The 2015 Paris Agreement marked a turning point in the campaign against climate change as world leaders pledged their support for adopting cleaner, more sustainable energy practices. With the 24th edition of the UN Climate Change Conference (COP24) underway in Katowice, Poland, it’s an excellent time to refine our mission and optimize our actions for success.
Research points to a opportunity
In their latest report the IPCC warned of major negative effects on humanity and the planet should global temperatures rise above the targeted 1.5℃ above pre-industrial levels. And, should temperatures rise to 2℃, it warns of even more dramatic consequences. The report concludes that achieving net-zero CO2 emissions globally by 2060 is of critical importance. While this may seem like a lofty target, a long time away, the window for decisive action is rapidly closing.
Essential to the success of any such efforts is economic feasibility.
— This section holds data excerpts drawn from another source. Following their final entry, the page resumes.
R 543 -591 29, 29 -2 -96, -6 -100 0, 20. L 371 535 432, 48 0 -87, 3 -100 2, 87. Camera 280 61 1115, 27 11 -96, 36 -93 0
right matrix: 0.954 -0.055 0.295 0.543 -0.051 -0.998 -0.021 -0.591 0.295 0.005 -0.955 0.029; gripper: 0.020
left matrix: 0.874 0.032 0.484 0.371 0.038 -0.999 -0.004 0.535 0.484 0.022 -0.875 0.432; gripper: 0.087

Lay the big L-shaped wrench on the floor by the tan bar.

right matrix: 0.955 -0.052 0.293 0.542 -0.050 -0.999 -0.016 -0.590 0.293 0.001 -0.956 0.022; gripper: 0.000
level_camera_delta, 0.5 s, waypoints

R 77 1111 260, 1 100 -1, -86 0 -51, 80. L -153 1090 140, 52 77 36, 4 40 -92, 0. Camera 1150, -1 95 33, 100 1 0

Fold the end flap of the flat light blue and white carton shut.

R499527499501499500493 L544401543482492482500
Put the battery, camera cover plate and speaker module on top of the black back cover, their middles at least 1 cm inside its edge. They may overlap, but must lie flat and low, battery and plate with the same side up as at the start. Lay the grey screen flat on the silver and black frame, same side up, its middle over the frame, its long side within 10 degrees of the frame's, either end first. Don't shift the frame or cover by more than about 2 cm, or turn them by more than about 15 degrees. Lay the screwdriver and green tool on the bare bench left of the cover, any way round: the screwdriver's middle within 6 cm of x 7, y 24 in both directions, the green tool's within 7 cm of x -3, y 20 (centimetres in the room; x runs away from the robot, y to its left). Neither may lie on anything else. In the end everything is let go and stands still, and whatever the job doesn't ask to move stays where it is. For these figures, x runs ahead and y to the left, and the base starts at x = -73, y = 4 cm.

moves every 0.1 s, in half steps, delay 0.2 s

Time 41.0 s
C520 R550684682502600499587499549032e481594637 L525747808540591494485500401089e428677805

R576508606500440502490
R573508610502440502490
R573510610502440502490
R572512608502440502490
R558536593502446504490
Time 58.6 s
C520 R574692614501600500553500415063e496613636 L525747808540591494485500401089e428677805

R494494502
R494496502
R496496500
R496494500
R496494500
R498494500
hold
With energy and industrial sectors one of the biggest pollutants, a major focus is on helping heavy-industry and heavy-duty transport sectors achieve net-zero emissions without relying on offsets from the land-use sector. It’s my view that this possible in developed economies by 2050 and developing economies by 2060.
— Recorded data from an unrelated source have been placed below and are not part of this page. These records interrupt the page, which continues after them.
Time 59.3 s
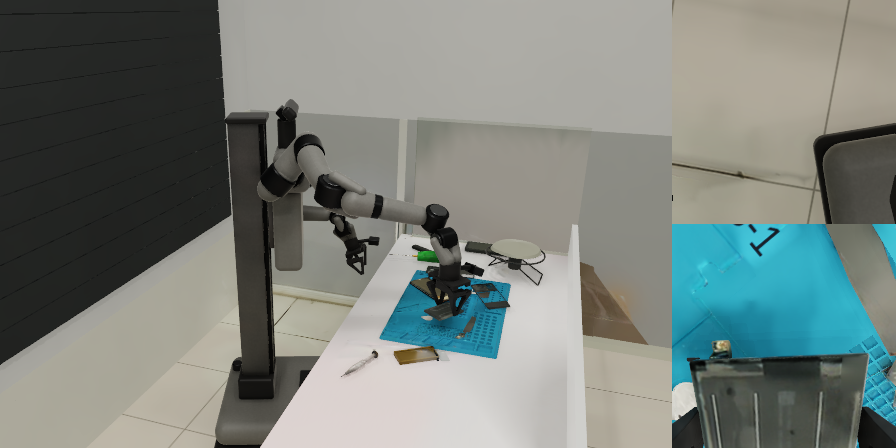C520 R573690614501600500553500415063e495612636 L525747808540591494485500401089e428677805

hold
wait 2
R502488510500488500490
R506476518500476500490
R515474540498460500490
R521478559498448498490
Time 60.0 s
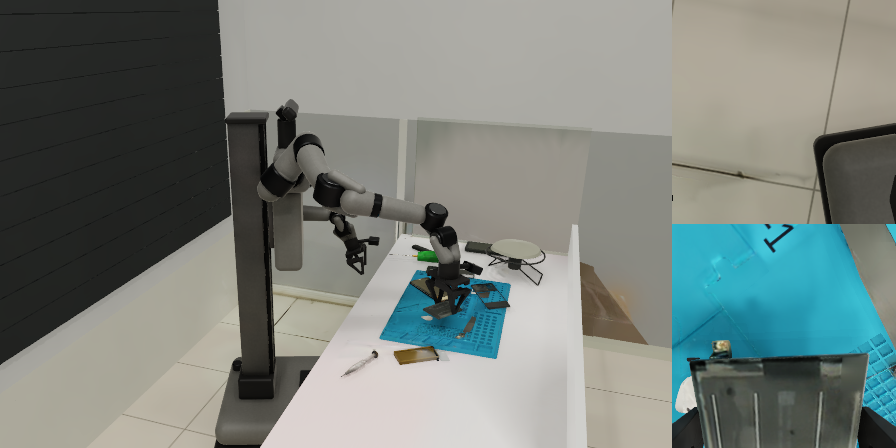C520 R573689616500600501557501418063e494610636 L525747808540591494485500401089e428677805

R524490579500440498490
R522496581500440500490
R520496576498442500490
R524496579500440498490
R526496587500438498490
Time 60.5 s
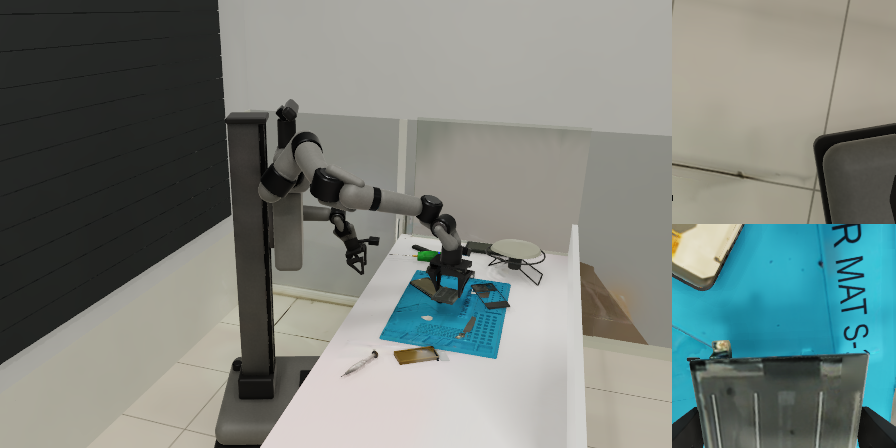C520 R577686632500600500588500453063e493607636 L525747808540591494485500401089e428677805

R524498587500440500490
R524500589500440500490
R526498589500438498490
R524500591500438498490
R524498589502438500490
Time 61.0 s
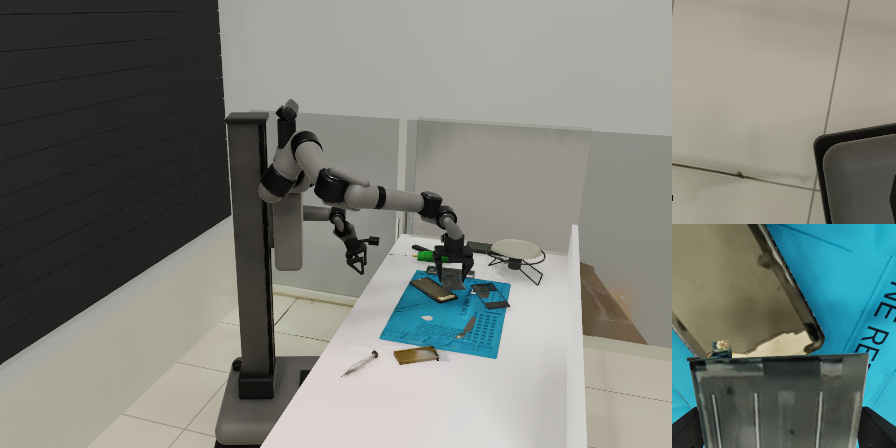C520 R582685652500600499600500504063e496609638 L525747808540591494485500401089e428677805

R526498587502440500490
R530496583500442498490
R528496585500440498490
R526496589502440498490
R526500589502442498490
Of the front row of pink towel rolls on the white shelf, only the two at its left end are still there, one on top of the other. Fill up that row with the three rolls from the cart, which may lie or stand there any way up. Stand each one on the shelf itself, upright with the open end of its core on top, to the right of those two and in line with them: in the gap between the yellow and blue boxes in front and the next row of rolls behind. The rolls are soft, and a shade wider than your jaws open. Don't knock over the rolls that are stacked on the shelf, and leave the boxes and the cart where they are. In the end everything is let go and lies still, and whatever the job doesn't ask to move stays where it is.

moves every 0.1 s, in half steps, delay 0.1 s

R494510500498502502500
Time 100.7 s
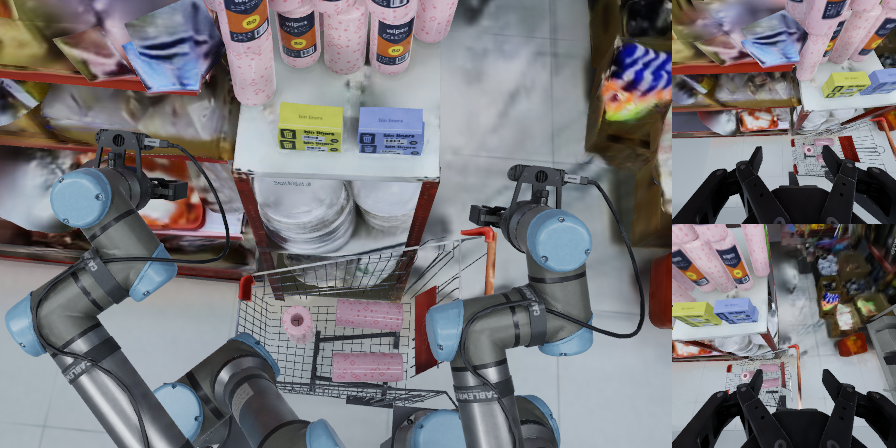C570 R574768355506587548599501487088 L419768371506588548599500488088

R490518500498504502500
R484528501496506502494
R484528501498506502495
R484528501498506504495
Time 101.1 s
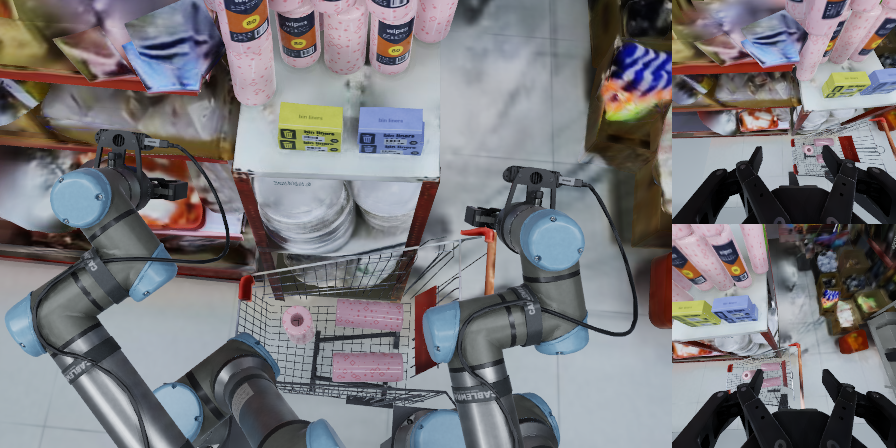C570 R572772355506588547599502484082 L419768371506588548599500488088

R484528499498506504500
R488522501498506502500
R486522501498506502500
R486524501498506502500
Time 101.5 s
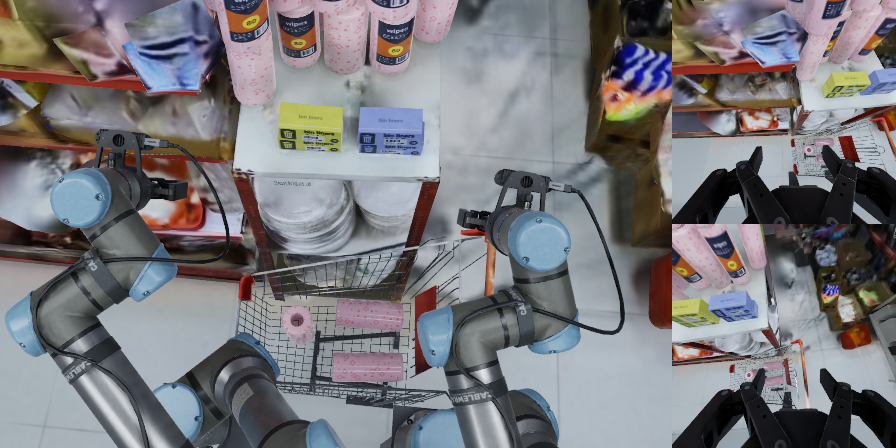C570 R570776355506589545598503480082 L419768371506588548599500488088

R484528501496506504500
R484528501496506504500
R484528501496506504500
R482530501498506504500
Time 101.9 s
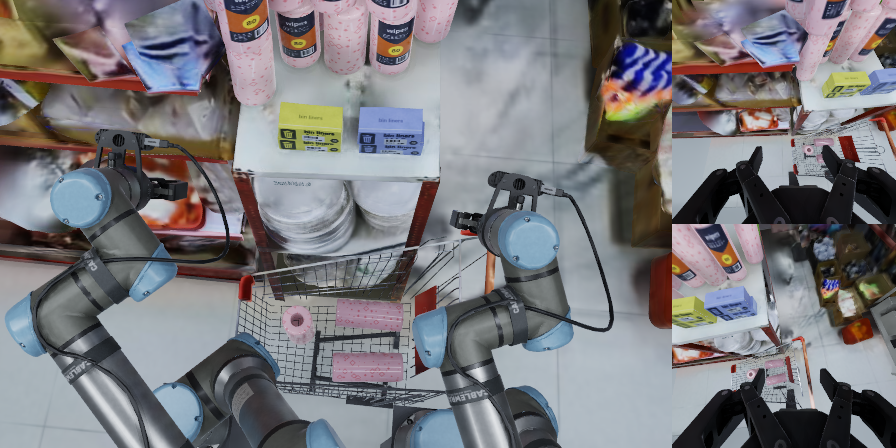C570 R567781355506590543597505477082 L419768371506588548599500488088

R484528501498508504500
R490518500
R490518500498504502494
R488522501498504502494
Refining our mission for (optimal) success
As a Commissioner of the Energy Transitions Commission (ETC), I’m privileged to be part of a diverse group of energy leaders and companies who are accelerating the change towards low-carbon energy systems while enabling robust economic development. Over the last year, the ETC has devoted itself to defining a path to net-zero emissions from harder-to-abate sectors. The result is the Mission Possible Report. Its findings show that not only is such a change possible, but affordable and potentially profitable. Current estimates suggest that by mid-century the cost to the economy will be less than 0.5% of the global GDP, with a negligible impact on consumer living standards.
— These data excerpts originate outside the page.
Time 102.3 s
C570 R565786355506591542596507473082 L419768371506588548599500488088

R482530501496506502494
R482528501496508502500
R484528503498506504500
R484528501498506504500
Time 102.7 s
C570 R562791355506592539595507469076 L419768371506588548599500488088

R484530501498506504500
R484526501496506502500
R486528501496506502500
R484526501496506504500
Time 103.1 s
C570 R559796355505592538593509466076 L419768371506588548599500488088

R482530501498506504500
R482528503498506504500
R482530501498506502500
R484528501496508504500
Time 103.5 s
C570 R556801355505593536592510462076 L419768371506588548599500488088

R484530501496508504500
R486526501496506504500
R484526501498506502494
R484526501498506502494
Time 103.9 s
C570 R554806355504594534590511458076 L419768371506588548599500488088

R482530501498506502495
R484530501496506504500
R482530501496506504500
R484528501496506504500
With the release of the Mission Possible Report, we’ve shown that this transition (reaching net-zero carbon emissions from harder-to-abate industries by mid-century) can be accomplished through ambitious policy, accelerated innovation and investment with minimal cost to the global economy. It builds on the 2017 report, Better Energy, Greater Prosperity, and delves deeper into sectors considered today as “difficult to decarbonize” through energy efficiency and electrification alone. As the world gets more electrified, and electricity more decarbonized, the importance of these sectors grow to reach full decarbonization of the global economy by 2060.
The march to net-zero emissions
First, it explores every route of energy and feedstock supply decarbonization. It includes a thorough analysis of electrification, as well as alternatives such as hydrogen bio-energy and CCS/U. It also provides a quantified analysis of the main advantages and limitations within each sector, as well as a review on the cost competitiveness.
This leads into a definitive exploration on how to manage the transition to net-zero emissions for these heavy industries. Unlike most conventional reports it also examines how to optimize demand in order to mitigate the impact of “hard-to-abate” sectors within the carbon budget. While energy efficiency remains a key contributor, new economic models such as transportation modal shifts and circularity will have a big role to play in these sectors. In the coming years, we’re also bound to witness many breakthroughs with battery technology, electro- and biochemistry, new materials and efficient service design all holding huge potential to significantly alter the landscape of opportunities.
The final piece of the puzzle then, is us. The policymakers, investors, businesses and consumers responsible for accelerating this change. Thus, the closing section of the report looks at recommendations for policy adoption, specifically climate-driven migration, energy efficiency, demand management and power decarbonization. It also outlines the role of the private sector in the transition.
A final thought
At Schneider Electric, we develop efficiency-technologies to serve this transition from the demand-side. We’re delighted in the breadth of quantified analysis across a very complicated set of sectors that are pivotal in the push to zero-emissions. I hope that this report reignites the global debate and inspires and informs our leaders as they approach one of the most significant decisions of our time.
In the wake of the IPCC’s urgent call for action, the Mission Possible Report sends a clear signal to all: Full decarbonization is possible, and ambitious climate objectives are achievable.